Órgão alegou se tratar de informações pessoais ao responder pedido feito pelo portal Metrópoles por meio de Lei de Acesso à Informação 

Genivaldo Santos foi morto durante abordagem da PRF, em Sergipe

A Polícia Rodoviária Federal (PRF) negou acesso aos processos administrativos dos agentes envolvidos na morte de Genivaldo de Jesus Santos durante abordagem policial na BR-101, em Umbaúba, Sergipe. 

Por meio da lei de acesso à informação, o portal Metrópoles solicitou informações sobre os processos, mas a corporação alegou se tratar de “informação pessoal”, o que, na prática, impõe sigilo de 100 anos sobre os dados. 

Foram pedidas informações sobre a quantidade de processos administrativos envolvendo os cinco agentes que assinaram o boletim de ocorrência sobre a abordagem e também o acesso aos autos já conclusos do caso. 

Mais prazo para apurações

Na terça-feira (21) a Polícia Federal em Sergipe pediu ao Ministério Público Federal mais 30 dias para finalizar o inquérito sobre a morte de Genivaldo.

Os investigadores apontaram que o pedido de prorrogação está ligado à necessidade de aguardar "a apresentação de laudos periciais requisitados", "indispensáveis para a finalização do procedimento investigatório". Tratam-se das perícias do Instituto Médico Legal em Sergipe do Instituto de Criminalística da Diretoria Técnico-Científica da PF.

Caso Genivaldo

O caso aconteceu em maio deste ano, quando Genivaldo de Jesus Santos, de 38 anos, foi abordado por volta de 11 horas da manhã por três policiais rodoviários no quilômetro 189 da BR-101, em Ubaúba.
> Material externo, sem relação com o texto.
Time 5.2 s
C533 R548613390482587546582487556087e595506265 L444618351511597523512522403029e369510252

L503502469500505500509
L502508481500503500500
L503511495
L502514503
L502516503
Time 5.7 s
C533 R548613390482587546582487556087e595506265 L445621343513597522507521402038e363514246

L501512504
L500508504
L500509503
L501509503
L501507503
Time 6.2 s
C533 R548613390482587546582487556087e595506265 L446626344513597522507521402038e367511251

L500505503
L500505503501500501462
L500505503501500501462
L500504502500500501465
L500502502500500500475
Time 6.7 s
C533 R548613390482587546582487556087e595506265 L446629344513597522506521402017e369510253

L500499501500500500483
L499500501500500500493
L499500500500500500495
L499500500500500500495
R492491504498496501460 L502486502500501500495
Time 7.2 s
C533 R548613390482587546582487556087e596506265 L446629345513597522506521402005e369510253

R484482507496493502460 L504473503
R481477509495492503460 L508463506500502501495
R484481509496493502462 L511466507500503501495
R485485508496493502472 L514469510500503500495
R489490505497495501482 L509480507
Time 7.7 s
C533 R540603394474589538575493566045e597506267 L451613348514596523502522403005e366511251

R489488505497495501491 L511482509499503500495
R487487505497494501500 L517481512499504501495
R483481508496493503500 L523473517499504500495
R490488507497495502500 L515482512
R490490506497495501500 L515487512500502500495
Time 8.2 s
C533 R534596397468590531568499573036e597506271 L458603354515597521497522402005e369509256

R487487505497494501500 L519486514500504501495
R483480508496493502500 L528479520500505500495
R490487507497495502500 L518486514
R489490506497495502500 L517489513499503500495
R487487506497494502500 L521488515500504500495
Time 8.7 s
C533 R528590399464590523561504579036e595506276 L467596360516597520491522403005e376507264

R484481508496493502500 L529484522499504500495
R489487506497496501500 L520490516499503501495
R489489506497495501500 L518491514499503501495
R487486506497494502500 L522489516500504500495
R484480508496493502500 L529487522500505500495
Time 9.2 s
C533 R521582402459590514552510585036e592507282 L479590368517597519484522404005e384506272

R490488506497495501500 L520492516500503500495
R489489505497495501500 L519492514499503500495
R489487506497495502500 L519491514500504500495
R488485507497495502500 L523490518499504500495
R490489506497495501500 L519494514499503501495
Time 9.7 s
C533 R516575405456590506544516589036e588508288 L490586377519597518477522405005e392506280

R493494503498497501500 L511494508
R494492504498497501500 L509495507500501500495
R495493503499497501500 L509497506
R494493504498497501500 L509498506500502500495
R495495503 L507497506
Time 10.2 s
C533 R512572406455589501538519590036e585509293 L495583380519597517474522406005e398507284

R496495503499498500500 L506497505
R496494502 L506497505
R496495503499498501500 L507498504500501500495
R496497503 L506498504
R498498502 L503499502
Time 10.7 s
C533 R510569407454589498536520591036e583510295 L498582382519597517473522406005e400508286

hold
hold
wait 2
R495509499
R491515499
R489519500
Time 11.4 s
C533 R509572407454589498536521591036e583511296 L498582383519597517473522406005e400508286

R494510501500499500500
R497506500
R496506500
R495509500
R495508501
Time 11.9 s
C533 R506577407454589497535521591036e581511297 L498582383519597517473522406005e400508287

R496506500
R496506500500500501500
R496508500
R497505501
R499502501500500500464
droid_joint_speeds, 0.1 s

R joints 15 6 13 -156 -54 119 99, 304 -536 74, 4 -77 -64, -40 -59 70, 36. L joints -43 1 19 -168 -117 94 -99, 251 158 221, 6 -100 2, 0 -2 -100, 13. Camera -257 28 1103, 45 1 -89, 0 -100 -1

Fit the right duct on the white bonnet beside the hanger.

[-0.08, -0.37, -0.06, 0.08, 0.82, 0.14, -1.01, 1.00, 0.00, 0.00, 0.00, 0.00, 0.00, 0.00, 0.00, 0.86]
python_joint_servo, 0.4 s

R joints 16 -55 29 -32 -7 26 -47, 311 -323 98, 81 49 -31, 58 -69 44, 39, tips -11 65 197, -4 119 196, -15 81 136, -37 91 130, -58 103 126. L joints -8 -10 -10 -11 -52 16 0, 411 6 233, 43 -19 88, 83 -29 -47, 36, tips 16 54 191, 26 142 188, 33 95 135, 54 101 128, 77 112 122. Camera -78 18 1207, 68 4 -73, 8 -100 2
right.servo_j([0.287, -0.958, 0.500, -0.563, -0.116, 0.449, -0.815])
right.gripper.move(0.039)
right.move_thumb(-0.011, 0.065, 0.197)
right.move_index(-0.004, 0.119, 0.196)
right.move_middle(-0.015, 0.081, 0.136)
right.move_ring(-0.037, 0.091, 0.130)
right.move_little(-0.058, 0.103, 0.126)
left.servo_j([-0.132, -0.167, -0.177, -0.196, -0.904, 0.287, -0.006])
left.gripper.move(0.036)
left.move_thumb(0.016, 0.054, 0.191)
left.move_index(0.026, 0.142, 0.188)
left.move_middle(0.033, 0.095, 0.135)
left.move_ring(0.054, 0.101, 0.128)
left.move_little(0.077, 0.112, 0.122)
Segundo o boletim de ocorrência, Genivaldo foi parado por não usar capacete enquanto dirigia uma moto. 

Vídeos feitos por pessoas que passavam pelo local na hora da abordagem mostram os agentes revistando Genivaldo. Em seguida, os agentes tentam imobilizar Genivaldo no chão e ele é algemado. 

Outro vídeo mostra a sequência da abordagem, quando ele foi colocado no porta-malas do carro da PRF e um dos policiais joga um gás dentro da viatura que estava fechada. Genivaldo grita e se debate por mais de 1 minuto e 30 segundos. 

O sobrinho de Genivaldo, Wallison de Jesus, disse que avisou aos policiais que o tio sofria de transtornos mentais e fazia tratamento para esquizofrenia há 20 anos. 

No boletim de ocorrência, os policiais dizem que o homem teve um mal súbido no trajeto para a delegacia e foi levado para o hospital José Nailson Moura, onde morreu por volta de 13h. O corpo foi recolhido pelo IML de Sergipe e um laudo apontou que Genivaldo morreu por asfixia mecânica e insuficiência respiratória aguda. 

A PRF divulgou nota no dia da ocorrência dizendo que abriu um procedimento para apurar o caso, que também será investigado pela Polícia Civil e acompanhado pelo Ministério Público. Segundo o órgão, os agentes envolvidos foram afastados de suas funções.